Ramana Reddy , is a Professor of Computer Science and the Director of the Concurrent Engineering Research Center. He has managed over $50M in sponsored research from both, the Federal Government as well as industry. As Principal Investigator and Chief Designer of the DICE Architecture he has demonstrated leadership skills in dealing with large scale projects spanning multiple organizations. His current principal project, ARTEMIS (Advanced Research Testbed for Medical Informatics, sponsored by ARPA) is directly related to the proposed project. Professor Reddy pioneered the development of Knowledge Based Simulation (while at Carnegie Mellon University), a field which has gained considerable following. Professor Reddy has authored numerous papers on applications of Artificial Intelligence, Concurrent Engineering and computer technologies for collaboration. He was a keynote/plenary speaker at many international conferences.

George Almasi is a Member of Technical Staff at the Concurrent Enginreering Research Center at West Virginia University. His Masters Degree thesis, defended in 1993 at WVU, deals with the Information Sharing System, a heterogeneous distributed database management system. His current area of interest is in interoperability in general and CORBA in particular.
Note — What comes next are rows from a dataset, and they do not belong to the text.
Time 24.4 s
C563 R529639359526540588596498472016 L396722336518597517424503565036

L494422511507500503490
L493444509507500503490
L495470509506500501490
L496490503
He also has a Masters degree in Electrical Engineering, obtained in Cluj, Romania in 1991. Tad Davis is a Member of Technical Staff at the Concurrent Enginreering Research Center at West Virginia University. He obtained his masters' degree in computer science from West Virginia University. Mr. Tad Davis has extensive experience in Object Oriented and User Interface technologies. Prior to joining CERC Mr. Davis was employed at Bell Atlantic Software Systems.